Pre-draft measurables
| Height | Weight | 40-yard dash | 10-yard split | 20-yard split | 20-yard shuttle | Three-cone drill | Vertical jump | Broad jump | Wonderlic |
| 6 ft 1+1⁄4 in (1.86 m) | 211 lb (96 kg) | 4.83 s | 1.68 s | 2.79 s | 4.40 s | 7.27 s | 33.0 in (0.84 m) | 9 ft 5 in (2.87 m) | 23 |
All values from NFL Combine

==Sports analyst==
Hasselbeck was a participant in the first annual "Broadcast Boot Camp" June 18–21, 2007 at NFL Films in Mt. Laurel, New Jersey. He made his television debut on September 23, 2007, announcing the Arizona Cardinals-Baltimore Ravens game for NFL on Fox. He is currently a sports analyst for ESPN, and has been on SportsNet New York and Sirius NFL Radio for a trial period, as well. He also works as a fantasy football analyst and co-hosts Fantasy Football Now on ESPN2 and ESPN.com.
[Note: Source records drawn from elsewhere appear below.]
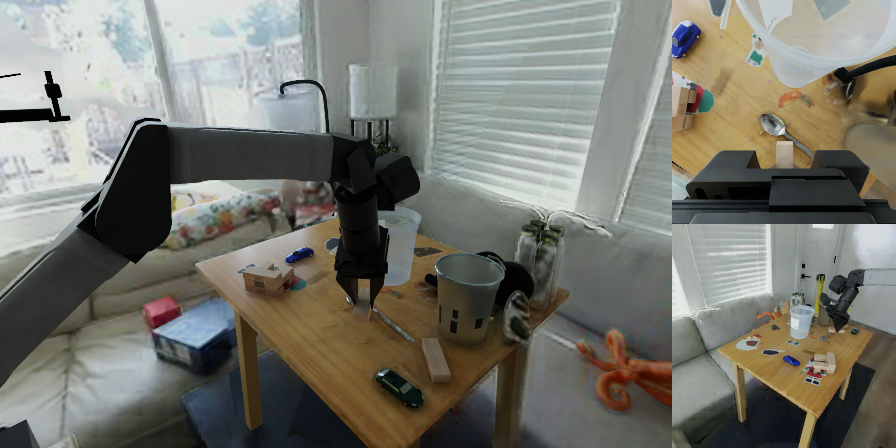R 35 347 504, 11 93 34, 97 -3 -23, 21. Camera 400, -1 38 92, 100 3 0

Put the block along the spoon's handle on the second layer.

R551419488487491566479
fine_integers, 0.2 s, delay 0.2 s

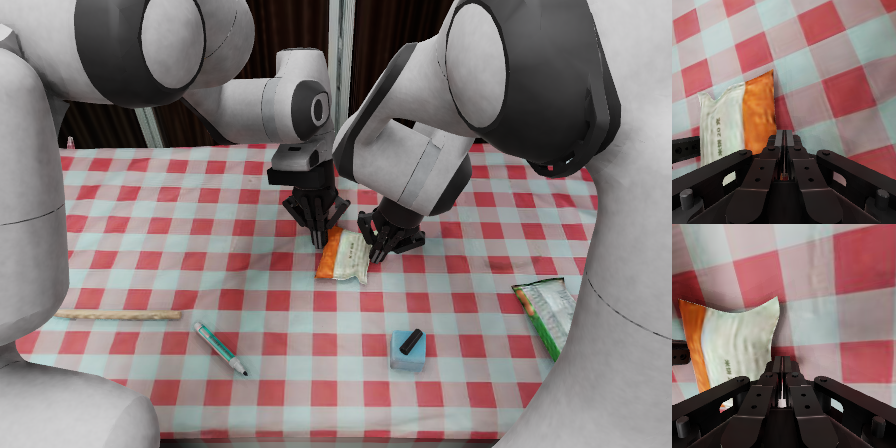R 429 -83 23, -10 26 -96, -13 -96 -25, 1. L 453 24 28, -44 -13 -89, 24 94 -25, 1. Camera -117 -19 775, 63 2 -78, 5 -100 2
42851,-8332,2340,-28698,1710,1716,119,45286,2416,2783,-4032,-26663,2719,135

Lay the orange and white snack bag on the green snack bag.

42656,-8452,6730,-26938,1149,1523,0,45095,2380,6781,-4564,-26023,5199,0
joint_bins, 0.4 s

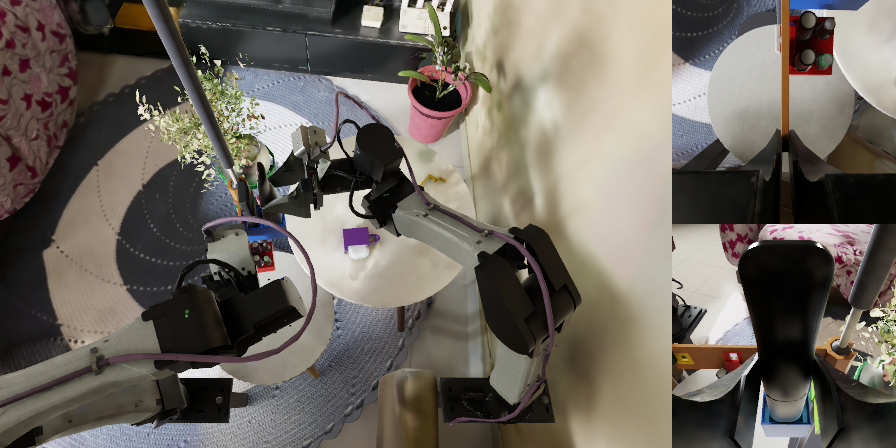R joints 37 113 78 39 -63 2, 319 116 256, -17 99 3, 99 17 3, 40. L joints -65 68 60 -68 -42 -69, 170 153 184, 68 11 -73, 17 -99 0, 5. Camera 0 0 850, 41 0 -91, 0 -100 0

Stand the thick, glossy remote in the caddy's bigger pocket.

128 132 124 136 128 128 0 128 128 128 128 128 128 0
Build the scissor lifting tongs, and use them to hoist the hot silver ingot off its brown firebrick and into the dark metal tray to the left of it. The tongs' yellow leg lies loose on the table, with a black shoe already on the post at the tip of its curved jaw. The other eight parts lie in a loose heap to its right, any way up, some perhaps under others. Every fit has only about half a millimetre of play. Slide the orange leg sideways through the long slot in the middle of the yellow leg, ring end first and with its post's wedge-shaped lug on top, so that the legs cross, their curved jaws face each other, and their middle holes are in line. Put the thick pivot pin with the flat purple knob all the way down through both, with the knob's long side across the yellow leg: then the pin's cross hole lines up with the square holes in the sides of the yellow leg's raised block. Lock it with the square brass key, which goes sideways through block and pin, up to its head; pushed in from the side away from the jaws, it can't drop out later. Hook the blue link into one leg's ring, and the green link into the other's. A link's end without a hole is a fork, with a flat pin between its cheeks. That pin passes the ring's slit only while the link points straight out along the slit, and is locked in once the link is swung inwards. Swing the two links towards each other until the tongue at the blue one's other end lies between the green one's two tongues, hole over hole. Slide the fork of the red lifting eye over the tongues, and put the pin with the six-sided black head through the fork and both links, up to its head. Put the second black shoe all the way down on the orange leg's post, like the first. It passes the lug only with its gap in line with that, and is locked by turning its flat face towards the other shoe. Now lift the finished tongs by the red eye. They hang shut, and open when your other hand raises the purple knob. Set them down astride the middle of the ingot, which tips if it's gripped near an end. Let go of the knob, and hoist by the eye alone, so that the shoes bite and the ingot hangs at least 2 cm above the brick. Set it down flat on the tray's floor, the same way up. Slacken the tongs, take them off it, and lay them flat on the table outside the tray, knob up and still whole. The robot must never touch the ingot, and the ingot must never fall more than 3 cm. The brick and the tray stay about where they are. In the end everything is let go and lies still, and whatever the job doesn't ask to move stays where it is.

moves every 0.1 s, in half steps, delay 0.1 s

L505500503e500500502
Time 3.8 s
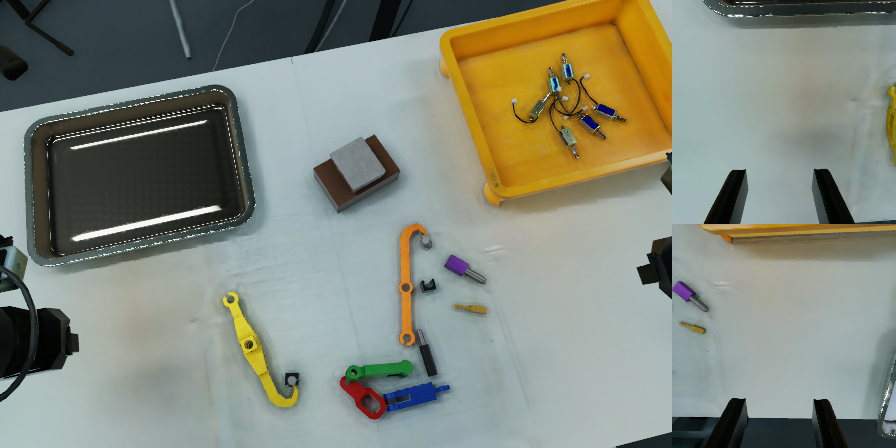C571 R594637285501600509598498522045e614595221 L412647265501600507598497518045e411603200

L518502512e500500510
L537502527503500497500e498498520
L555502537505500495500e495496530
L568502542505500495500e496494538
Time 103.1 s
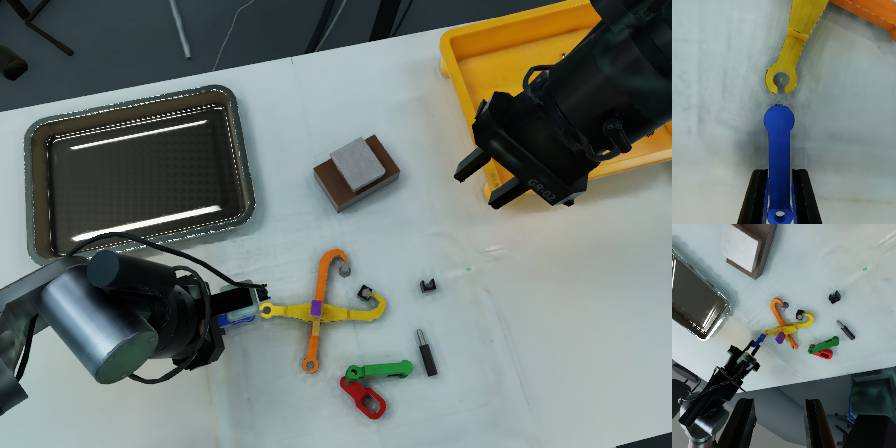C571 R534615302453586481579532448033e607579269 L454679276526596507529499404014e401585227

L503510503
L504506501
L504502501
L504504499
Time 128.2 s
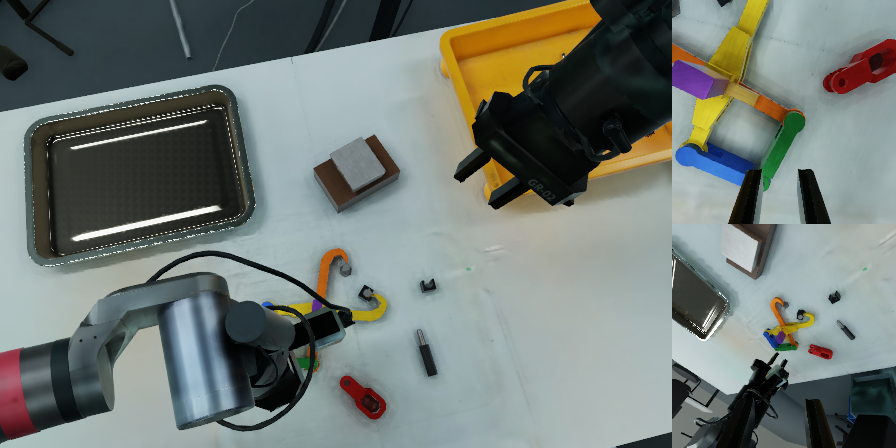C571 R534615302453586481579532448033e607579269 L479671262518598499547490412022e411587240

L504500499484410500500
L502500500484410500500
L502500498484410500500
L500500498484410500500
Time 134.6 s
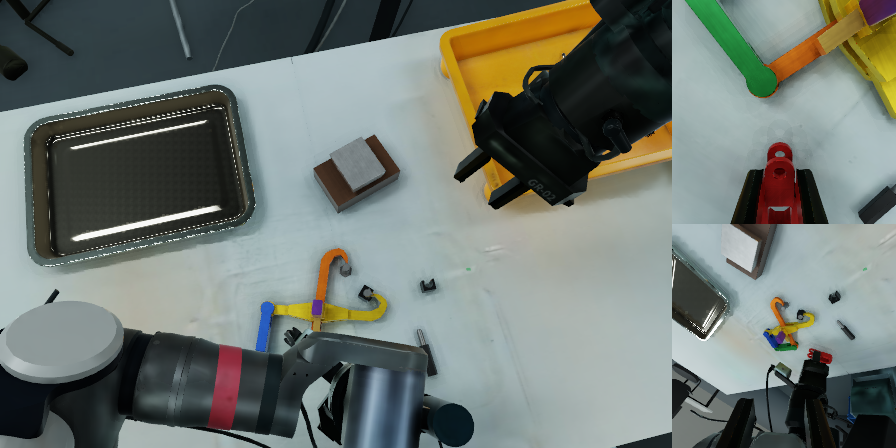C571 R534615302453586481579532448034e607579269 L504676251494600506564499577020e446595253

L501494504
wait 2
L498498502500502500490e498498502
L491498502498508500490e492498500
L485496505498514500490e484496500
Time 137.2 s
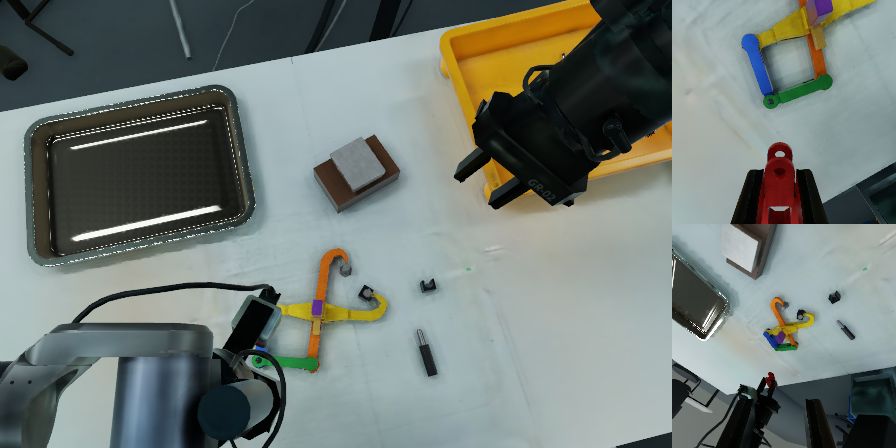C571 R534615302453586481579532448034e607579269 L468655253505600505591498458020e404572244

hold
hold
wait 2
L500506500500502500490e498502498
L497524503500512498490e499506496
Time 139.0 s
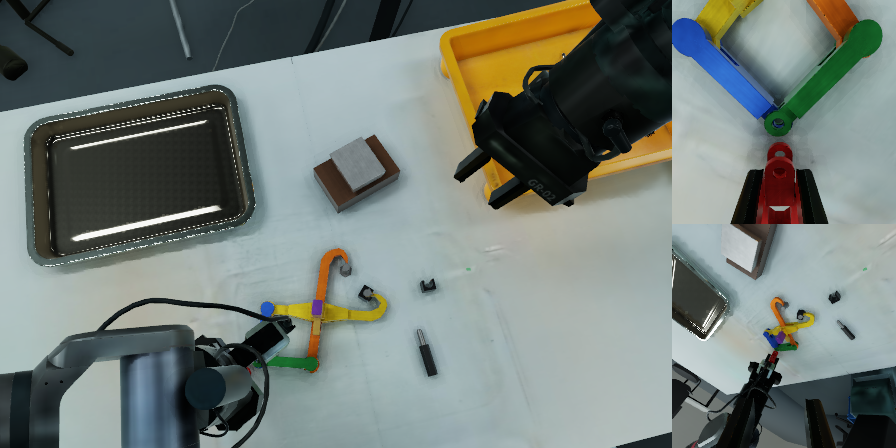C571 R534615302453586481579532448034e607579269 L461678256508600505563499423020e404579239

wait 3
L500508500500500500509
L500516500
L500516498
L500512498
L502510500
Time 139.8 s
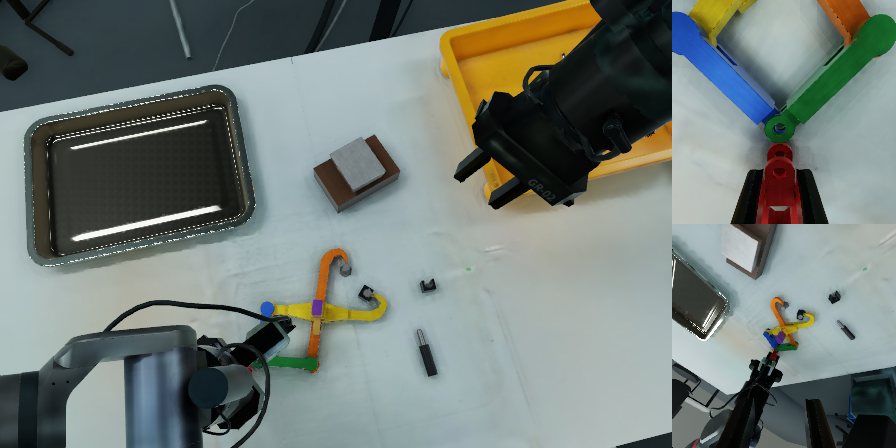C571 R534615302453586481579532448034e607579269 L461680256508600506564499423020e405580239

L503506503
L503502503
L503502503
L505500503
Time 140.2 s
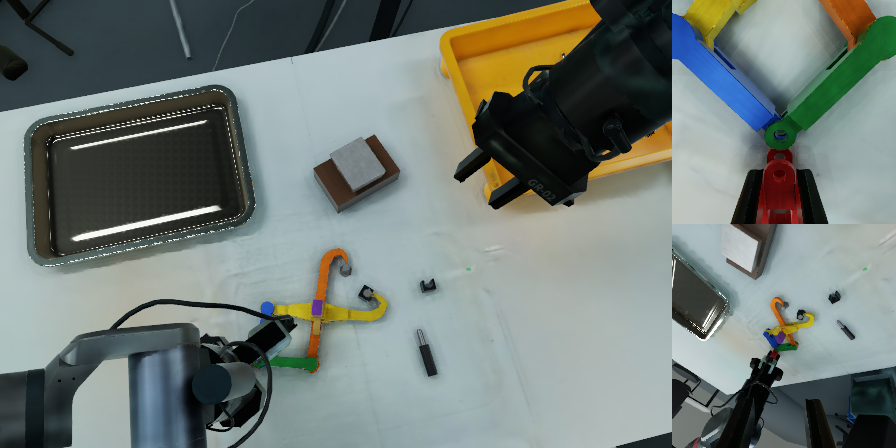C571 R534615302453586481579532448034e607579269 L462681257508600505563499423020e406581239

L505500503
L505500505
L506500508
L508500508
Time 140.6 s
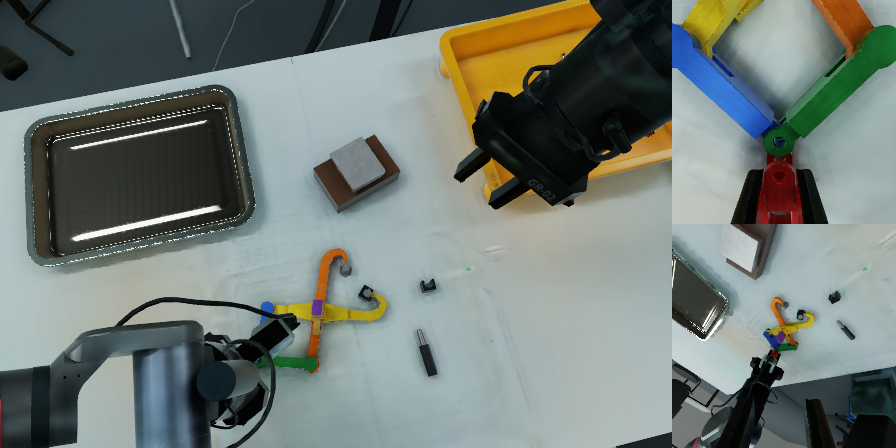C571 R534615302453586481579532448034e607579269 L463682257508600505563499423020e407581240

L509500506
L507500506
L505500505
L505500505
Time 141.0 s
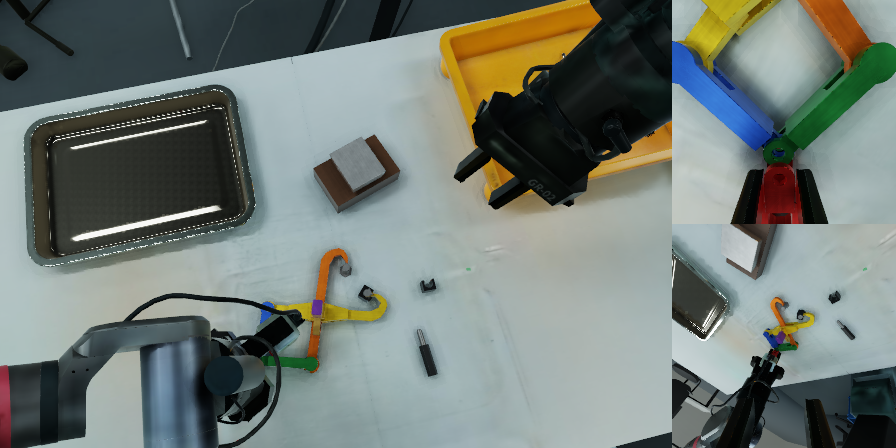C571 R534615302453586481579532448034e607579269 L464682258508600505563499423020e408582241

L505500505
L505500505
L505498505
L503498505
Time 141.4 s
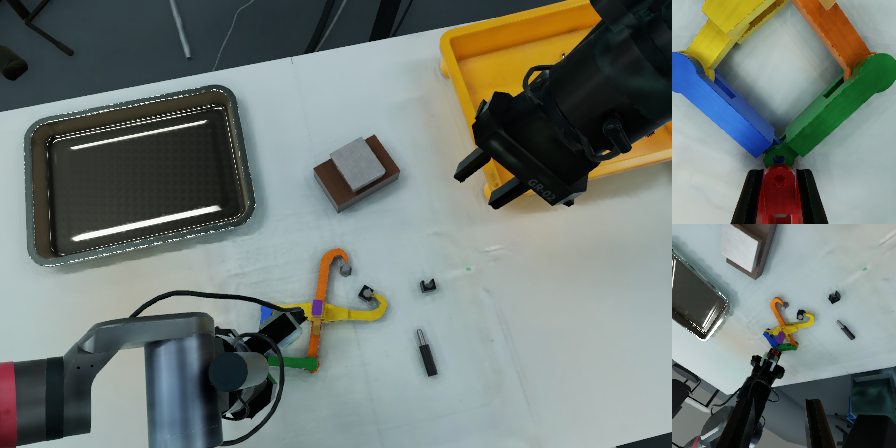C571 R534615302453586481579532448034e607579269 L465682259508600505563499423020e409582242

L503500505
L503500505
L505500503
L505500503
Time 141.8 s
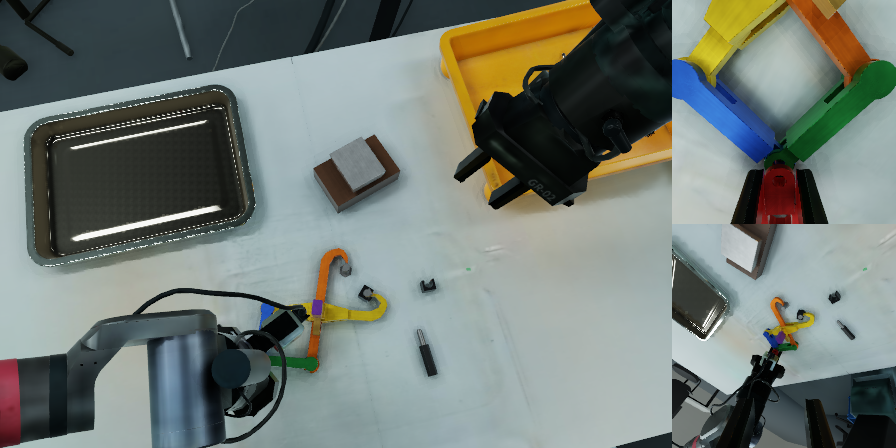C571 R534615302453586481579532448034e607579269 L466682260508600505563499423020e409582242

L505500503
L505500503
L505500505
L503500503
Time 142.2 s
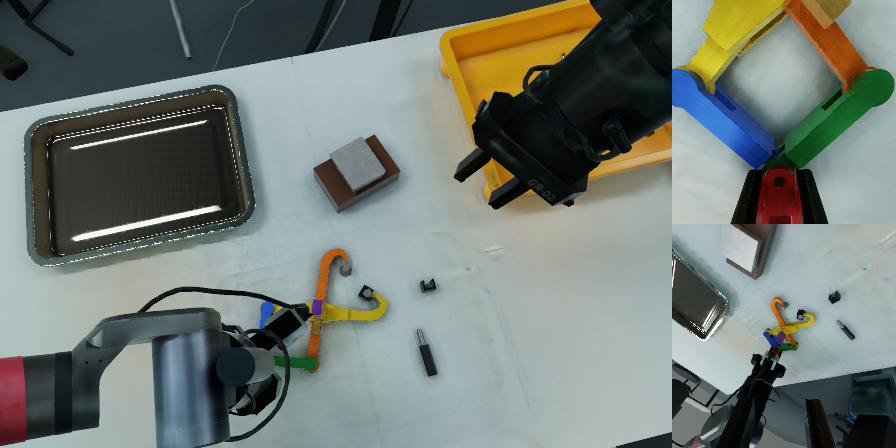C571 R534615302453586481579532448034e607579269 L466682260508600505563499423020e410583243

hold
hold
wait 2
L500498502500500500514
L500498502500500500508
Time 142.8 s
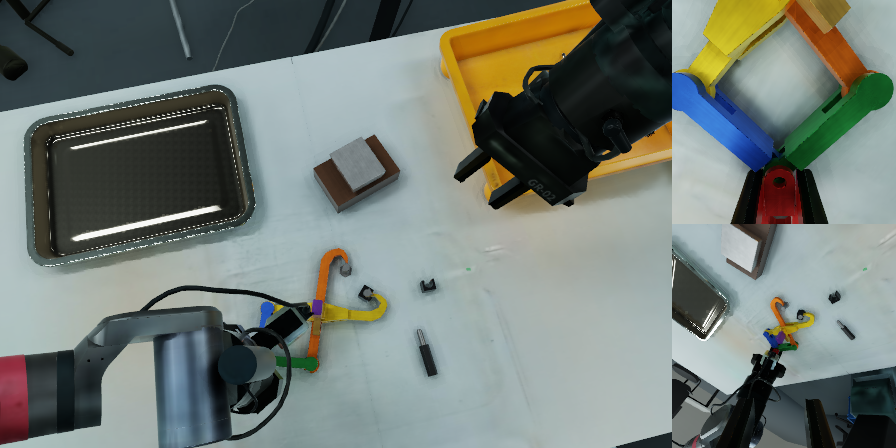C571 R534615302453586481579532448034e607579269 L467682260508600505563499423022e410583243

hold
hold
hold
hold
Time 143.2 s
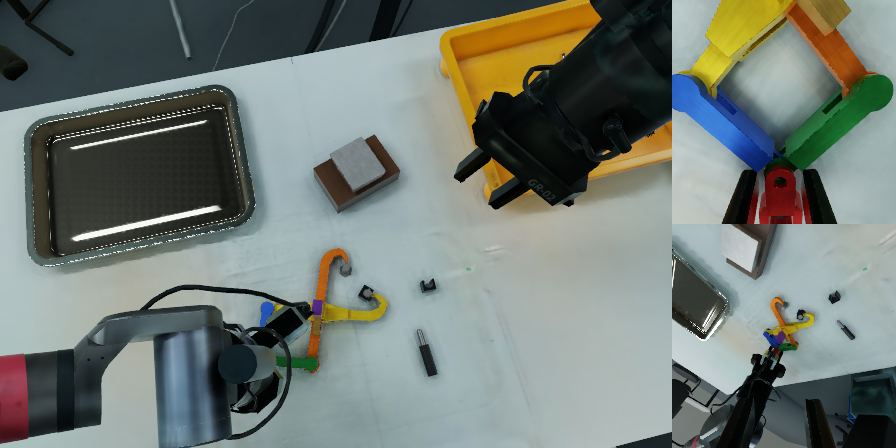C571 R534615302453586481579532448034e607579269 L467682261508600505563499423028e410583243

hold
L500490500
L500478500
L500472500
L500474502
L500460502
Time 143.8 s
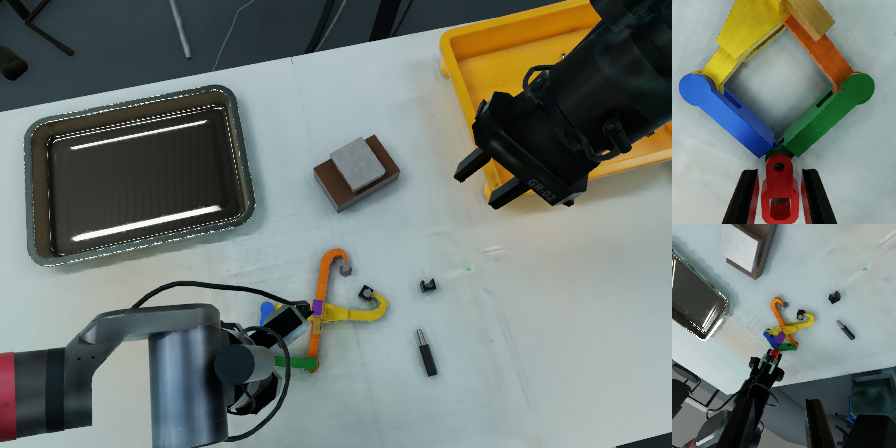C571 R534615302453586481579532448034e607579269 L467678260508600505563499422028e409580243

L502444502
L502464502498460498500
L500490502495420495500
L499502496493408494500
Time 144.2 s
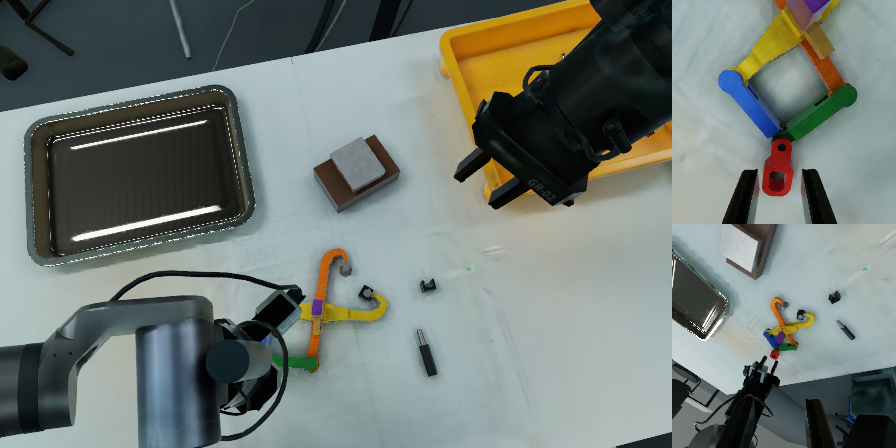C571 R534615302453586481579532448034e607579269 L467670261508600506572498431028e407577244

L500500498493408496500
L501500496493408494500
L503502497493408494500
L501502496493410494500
On December 29, 2023, Hasselbeck announced the Gator Bowl where he confirmed it would be his last game broadcasting for ESPN. Hasselbeck will be coaching football at The Ensworth School in Nashville, Tennessee.

==Personal life==
On July 6, 2002, he married television personality Elisabeth Filarski, whom he met in college. She was a Survivor contestant in 2001 and was a co-host on the ABC talk show The View from 2003 to July 2013. In September 2013, she joined Fox News, replacing Gretchen Carlson on the talk show Fox & Friends. The couple has one daughter, Grace Elisabeth (born April 2005), and two sons, Taylor Thomas (born November 2007) and Isaiah Timothy (born August 2009). On December 15, 2023, Hasselbeck was named the head coach of varsity football at Ensworth High School in Nashville, Tennessee.